Speed column examples are hardware-specific MLX Whisper fp16 snapshots. Treat them as rough guidance, not guarantees.

The memory figures matter most for the large-v3 model. On a Mac with 8GB RAM, large-v3 will push into swap, slowing everything down. With 16GB or more, it fits comfortably.

Practical recommendations by Mac model:

MacBook Air (M1/M2/M3, 8GB RAM): Use small or medium. large-v3 will work but the system will swap heavily.
MacBook Pro (M2/M3/M4, 16GB+): Use large-v3 with MLX. It fits in memory and transcribes fast enough for interactive use.
Mac Mini / Mac Studio: Consider large-v3 if you have enough memory. These machines often have better thermal headroom for sustained transcription.
Any Mac, low power priority: tiny or base with CoreML encoder path. Good enough for dictation and live captions.

Privacy Benefits of Local Transcription

Cloud ASR sends your audio to servers you do not control. For a podcast transcription this might be fine.
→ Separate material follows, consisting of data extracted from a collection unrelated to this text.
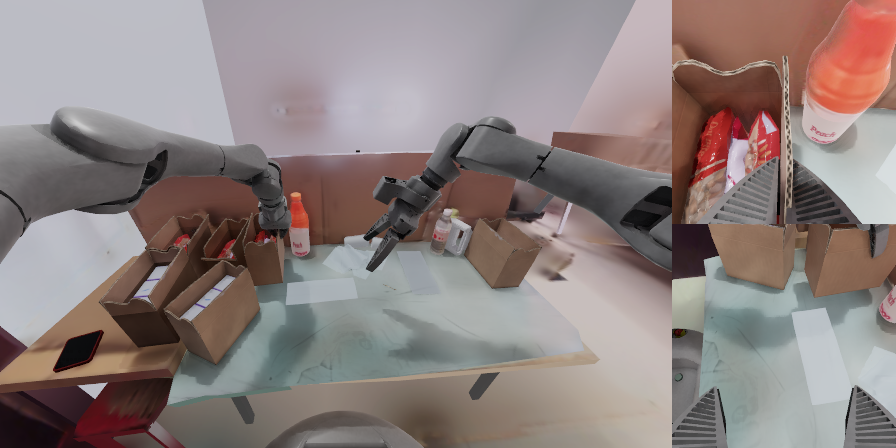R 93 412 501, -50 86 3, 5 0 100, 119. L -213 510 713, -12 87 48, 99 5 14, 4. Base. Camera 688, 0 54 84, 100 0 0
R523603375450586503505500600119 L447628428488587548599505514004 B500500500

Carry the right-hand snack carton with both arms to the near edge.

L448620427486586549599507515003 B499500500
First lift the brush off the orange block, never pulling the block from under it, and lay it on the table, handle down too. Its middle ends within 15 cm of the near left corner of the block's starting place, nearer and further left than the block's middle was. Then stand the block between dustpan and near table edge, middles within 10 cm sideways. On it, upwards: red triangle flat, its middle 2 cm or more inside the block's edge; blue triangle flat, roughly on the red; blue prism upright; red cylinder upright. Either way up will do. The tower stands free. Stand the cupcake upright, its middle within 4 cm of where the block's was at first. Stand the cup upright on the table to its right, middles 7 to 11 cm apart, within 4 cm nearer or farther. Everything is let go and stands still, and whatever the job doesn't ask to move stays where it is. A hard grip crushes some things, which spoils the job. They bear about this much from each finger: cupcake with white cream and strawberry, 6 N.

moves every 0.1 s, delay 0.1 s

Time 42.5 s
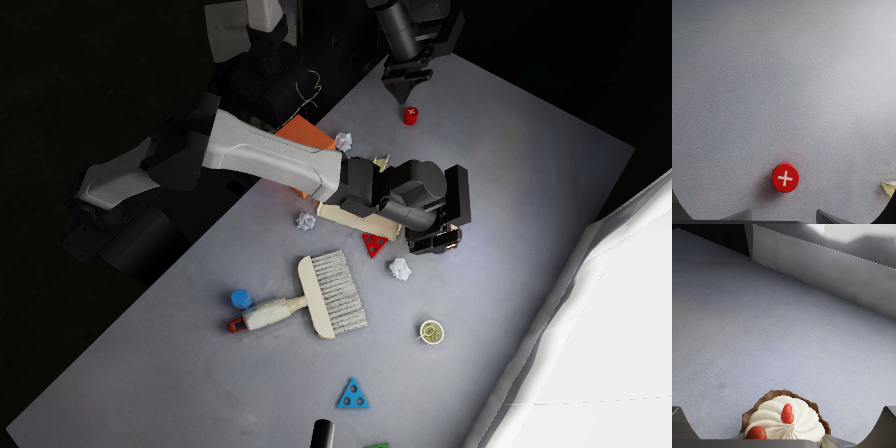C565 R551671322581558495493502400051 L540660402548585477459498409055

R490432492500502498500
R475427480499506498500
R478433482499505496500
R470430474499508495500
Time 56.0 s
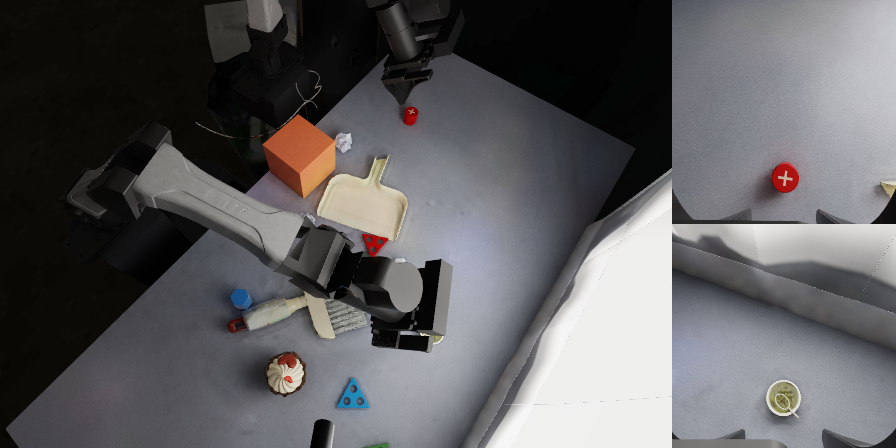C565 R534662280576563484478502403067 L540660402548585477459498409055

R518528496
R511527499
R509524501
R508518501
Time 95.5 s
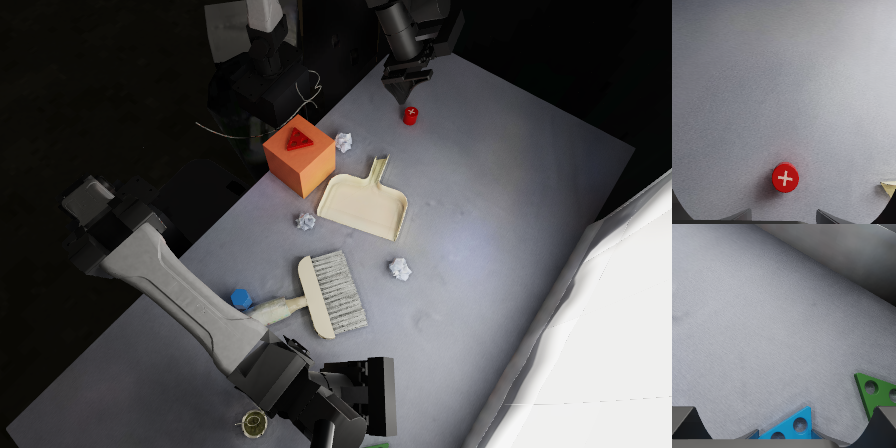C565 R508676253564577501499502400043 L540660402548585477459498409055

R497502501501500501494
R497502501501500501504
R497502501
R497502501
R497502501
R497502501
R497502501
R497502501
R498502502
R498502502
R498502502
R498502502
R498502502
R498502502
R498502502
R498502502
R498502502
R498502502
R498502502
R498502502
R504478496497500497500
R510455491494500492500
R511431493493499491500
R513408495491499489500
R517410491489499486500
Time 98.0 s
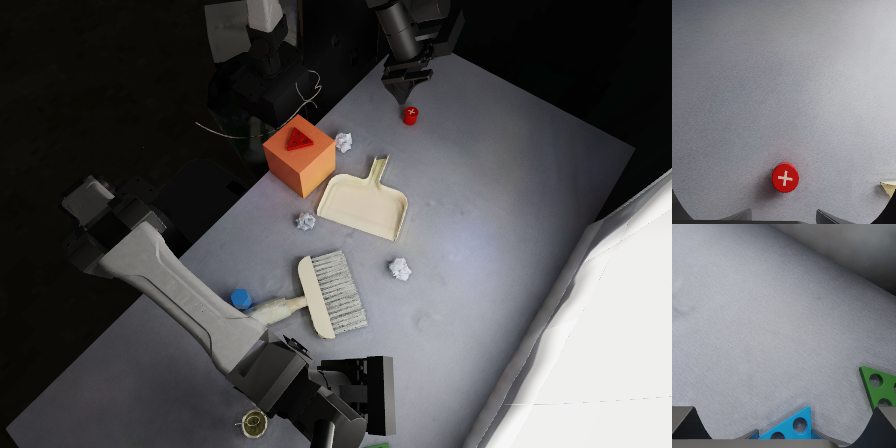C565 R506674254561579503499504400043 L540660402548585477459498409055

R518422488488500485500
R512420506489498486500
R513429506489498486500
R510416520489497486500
For a doctor’s dictation, legal deposition, or internal company meeting, it may require policy, legal, or compliance review.

Local transcription reduces these risks:

No audio upload: The WAV file stays on your disk.
No ASR API logging: A local workflow avoids creating ASR-provider logs for the audio you transcribe.
No network requirement: Transcribe on a plane, in a remote area, or on an air-gapped machine.
No per-minute API billing: You pay for the hardware and local runtime instead of a per-minute cloud meter.
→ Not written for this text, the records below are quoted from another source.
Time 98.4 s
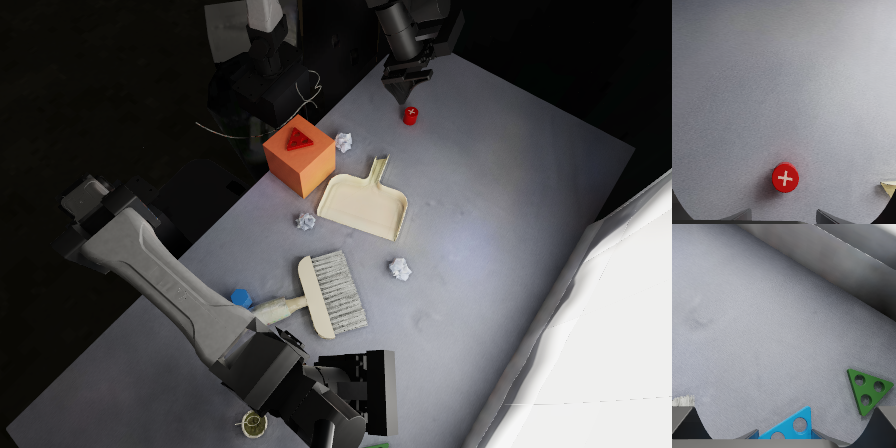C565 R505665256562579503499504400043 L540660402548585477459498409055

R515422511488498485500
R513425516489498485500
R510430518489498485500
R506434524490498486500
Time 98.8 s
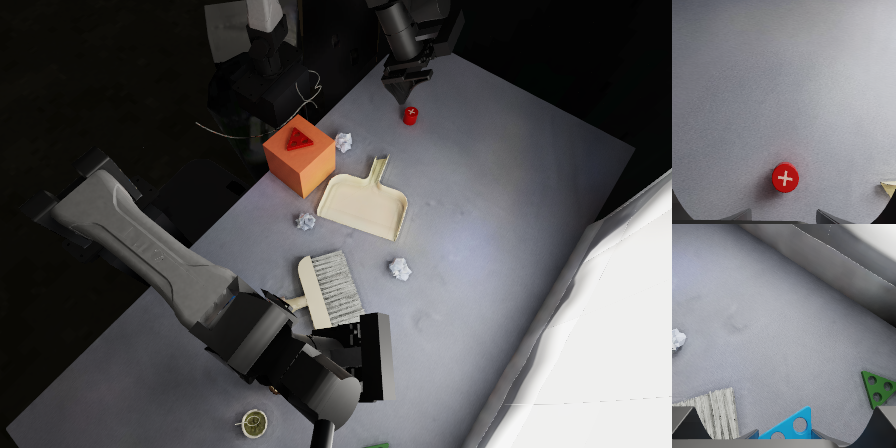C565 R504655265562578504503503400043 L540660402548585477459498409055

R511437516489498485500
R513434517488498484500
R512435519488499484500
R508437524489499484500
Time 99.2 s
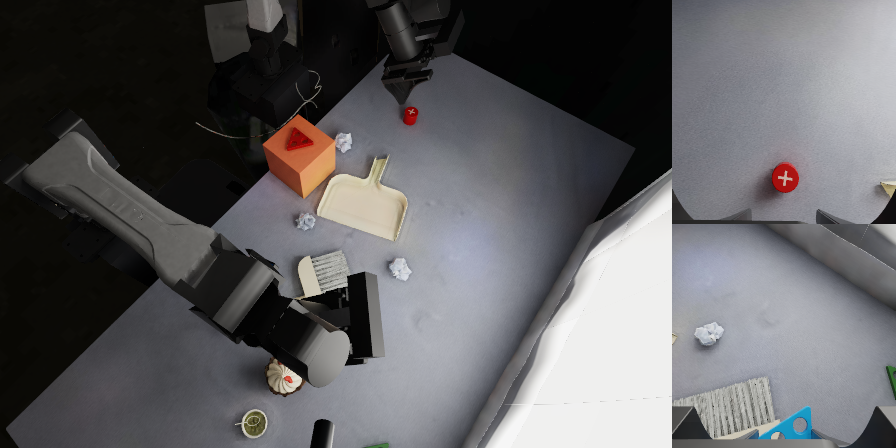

The HIPAA and GDPR implications still depend on your organization, jurisdiction, storage, sharing, access controls, and retention policy. Local transcription can reduce cloud exposure, but it does not replace compliance review.
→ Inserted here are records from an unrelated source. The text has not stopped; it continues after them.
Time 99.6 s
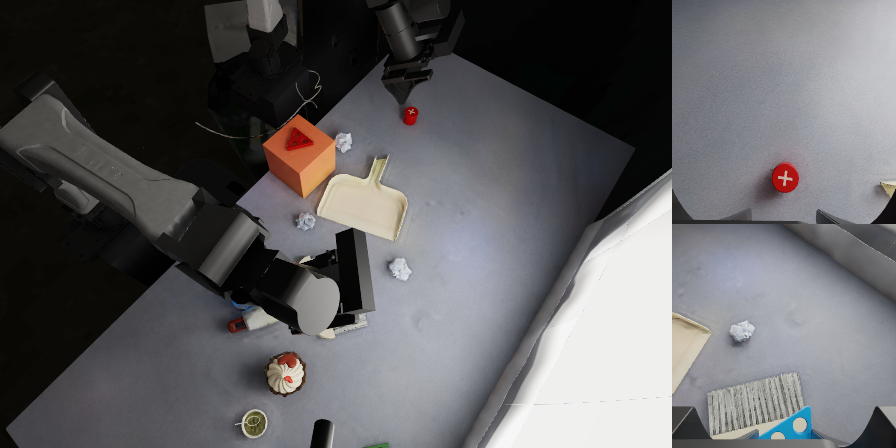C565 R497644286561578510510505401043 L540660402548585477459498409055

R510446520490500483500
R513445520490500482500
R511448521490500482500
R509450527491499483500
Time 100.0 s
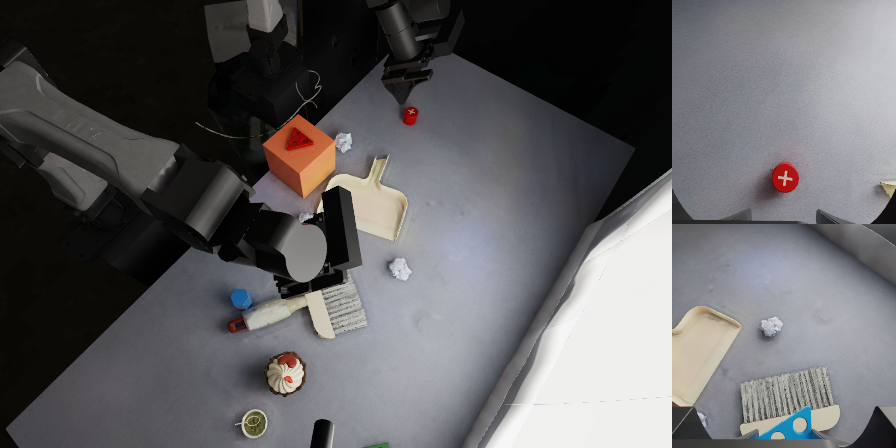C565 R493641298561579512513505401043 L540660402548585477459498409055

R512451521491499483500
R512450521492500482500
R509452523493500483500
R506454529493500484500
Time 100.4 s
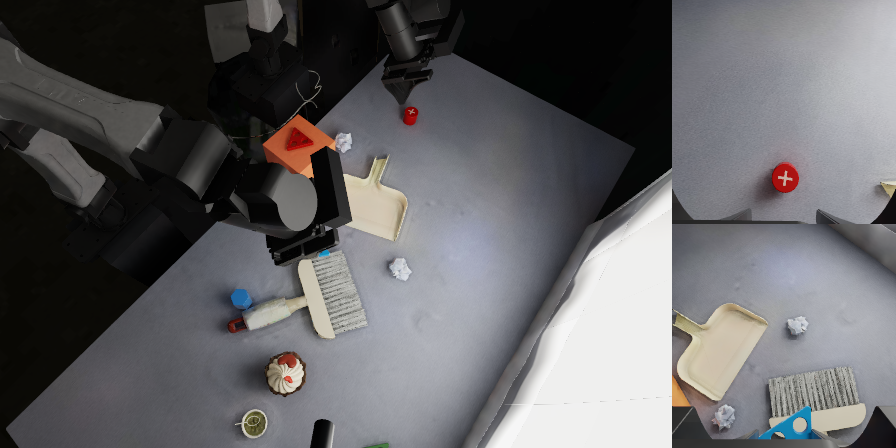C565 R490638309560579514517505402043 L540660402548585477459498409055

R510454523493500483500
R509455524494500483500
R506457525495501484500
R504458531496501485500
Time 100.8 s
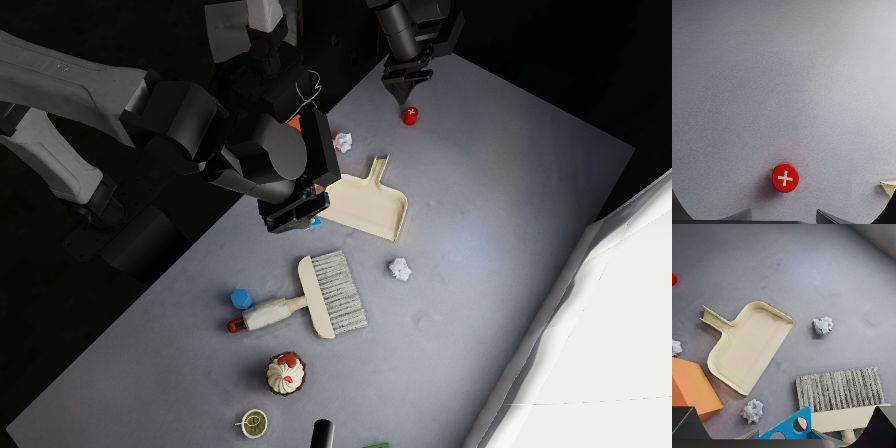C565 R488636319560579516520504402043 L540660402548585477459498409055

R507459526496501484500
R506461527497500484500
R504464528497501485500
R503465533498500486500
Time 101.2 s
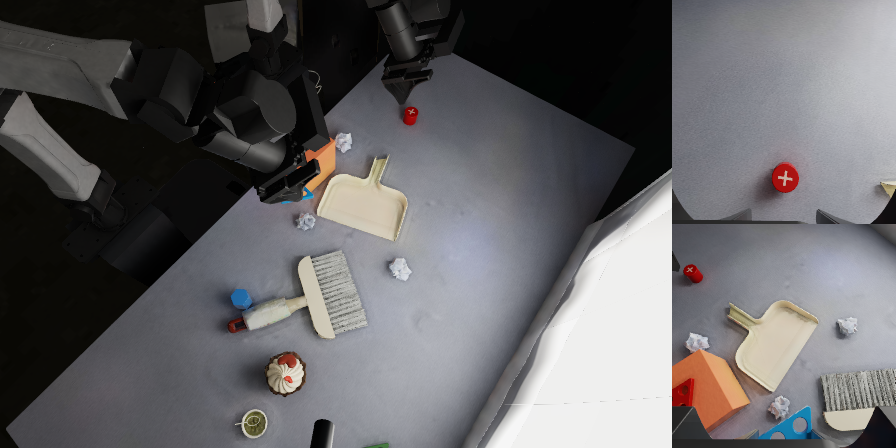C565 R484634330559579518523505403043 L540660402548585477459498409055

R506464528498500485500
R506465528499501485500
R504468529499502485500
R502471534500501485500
For journalists, local transcription can reduce third-party exposure for source interviews. The transcript file on your encrypted Mac may have a smaller external attack surface than audio processed through a third-party API.

The tradeoff depends on the audio and workflow: local transcription may be less accurate on difficult audio and slower for very large batches. For many Mac users transcribing meetings, podcasts, interviews, or voice notes, MLX Whisper on an M-series Mac can be practical enough.

Building Toward a Complete Mac Audio Workflow

ASR is one half of the audio pipeline. The other half — text-to-speech — is equally important for Mac users who want a complete local voice workflow. You record or import audio, transcribe it to text, edit the text, then generate new audio from the edited text.

Spokio is an offline text-to-speech app for Mac, not a speech-to-text app. For now, tools like MLX Whisper give you a solid local ASR pipeline without uploading audio to cloud servers. For the TTS side, Spokio is powered by Chatterbox Turbo for English voice generation, with local voice cloning, batch export, MP3/WAV/AIFF/M4A export, and no cloud uploads for text, audio, or voice samples.

The ecosystem is moving fast. Apple’s MLX framework, Whisper fine-tunes, and CoreML tooling continue to evolve. If you are building on Mac, local ASR is already practical for many workflows.